Dessa forma, o Livro I do Código Civil (BRASIL, 2002) divide-se em três títulos: das pessoas naturais, das pessoas jurídicas e do domicílio (BRASIL, 2002). O artigo 1º do Código Civil (BRASIL, 2002) traz à baila que: “Toda pessoa é capaz de direitos e deveres na ordem civil” (BRASIL, 2002). A capacidade de que trata o presente artigo é a de aquisição de direitos, sendo a que todos adquirem ao nascer com vida, sendo reconhecida a todo ser humano, sem qualquer distinção, estendendo-se inclusive “aos privados de discernimento e aos infantes em geral, independentemente de seu grau de desenvolvimento mental” (GONÇALVES, 2017, p. 96). Já no que tange a capacidade de fato, esta não é adquirida por todos, pois nessa modalidade há a “capacidade de exercício ou de ação, que é a aptidão para exercer, por si só, os atos da vida civil” (GONÇALVES, 2017, p. 97). Portanto, quem possui as duas modalidades (capacidade de direito e capacidade de fato) tem a capacidade plena.

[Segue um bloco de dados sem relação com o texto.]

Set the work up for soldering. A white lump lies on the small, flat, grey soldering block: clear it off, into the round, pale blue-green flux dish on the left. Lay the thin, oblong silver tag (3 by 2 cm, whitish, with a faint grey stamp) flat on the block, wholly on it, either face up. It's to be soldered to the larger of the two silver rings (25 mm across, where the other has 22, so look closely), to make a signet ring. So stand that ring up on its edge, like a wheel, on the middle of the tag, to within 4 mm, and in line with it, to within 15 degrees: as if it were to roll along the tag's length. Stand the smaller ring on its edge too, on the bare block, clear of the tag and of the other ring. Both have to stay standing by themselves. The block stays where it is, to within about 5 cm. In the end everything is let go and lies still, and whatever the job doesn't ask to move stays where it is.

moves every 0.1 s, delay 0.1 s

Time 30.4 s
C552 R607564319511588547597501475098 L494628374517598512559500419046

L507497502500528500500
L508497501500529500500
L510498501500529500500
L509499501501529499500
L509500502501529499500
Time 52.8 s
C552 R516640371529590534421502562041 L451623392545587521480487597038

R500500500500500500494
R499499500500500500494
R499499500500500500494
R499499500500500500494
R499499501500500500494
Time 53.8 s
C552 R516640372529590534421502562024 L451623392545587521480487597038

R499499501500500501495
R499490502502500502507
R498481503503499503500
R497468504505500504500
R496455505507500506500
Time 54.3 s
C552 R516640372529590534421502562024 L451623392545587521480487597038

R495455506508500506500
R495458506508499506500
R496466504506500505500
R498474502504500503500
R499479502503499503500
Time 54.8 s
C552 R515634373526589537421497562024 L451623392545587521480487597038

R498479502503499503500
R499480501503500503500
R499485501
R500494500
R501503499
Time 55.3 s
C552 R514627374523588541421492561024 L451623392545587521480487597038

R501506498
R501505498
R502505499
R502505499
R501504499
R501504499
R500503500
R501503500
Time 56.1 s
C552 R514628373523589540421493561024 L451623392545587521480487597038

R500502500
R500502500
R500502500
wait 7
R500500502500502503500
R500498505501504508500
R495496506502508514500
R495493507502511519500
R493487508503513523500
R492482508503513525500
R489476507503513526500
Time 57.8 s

Em uma visão subjetiva, a personalidade é um conjunto de atributos referentes à pessoa considerada em si mesma, tratando-se de “atributos próprios do ser humano, que lhe dão identidade e permitem que, juridicamente, se constitua ser individualizado” (SÁ; NAVES, 2017, p. 18). Refere-se então a uma aptidão genericamente reconhecida, por meio da qual toda pessoa é dotada de personalidade e tem a chance “de ser titular de relações jurídicas e de reclamar o exercício da cidadania, garantida constitucionalmente, que será implementada através dos direitos da personalidade”. (FARIA; ROSENVALD, 2017, p. 180). Diante disso, a personalidade reveste a pessoa, e os direitos da personalidade centralizam-se na parte objetiva, analisando aspectos como por exemplo: imagem, privacidade, intimidade, nome, integridade física, manifestações por meio de palavra ou representações artísticas, etc (SÁ; NAVES, 2017, grifo nosso). “Os direitos da personalidade voltam-se para os aspectos extrapatrimoniais da pessoa; aqueles que definem e garantem sua dignidade” (SÁ; NAVES, 2017, p. 18).
O artigo 2º do Código Civil (BRASIL, 2002) trata do começo da personalidade civil: “A personalidade civil da pessoa começa do nascimento com vida; mas a lei põe a salvo, desde a concepção, os direitos do nascituro” (BRASIL, 2002). A primeira parte do presente artigo diz que o começo da personalidade civil se dá com o nascimento com vida, neste caso existe alguns requisitos para se tornar pessoa: 1. Ocorre o nascimento quando a criança é separada do ventre materno, não importando a forma do parto; 2. É necessário que a criança tenha sido retirada com vida e que tenha respirado. (GAGLIANO, 2017).
A segunda parte do artigo versa a respeito dos direitos do nascituro, resguardados desde a concepção, sendo esse o momento que começa a formação do novo ser. Entretanto, de que forma o nascituro é visto dentro do ordenamento jurídico? Quais são as teorias que lhe foram atribuídas? Este “ser” tem direito a personalidade, haja vista que esta está ligada à capacidade?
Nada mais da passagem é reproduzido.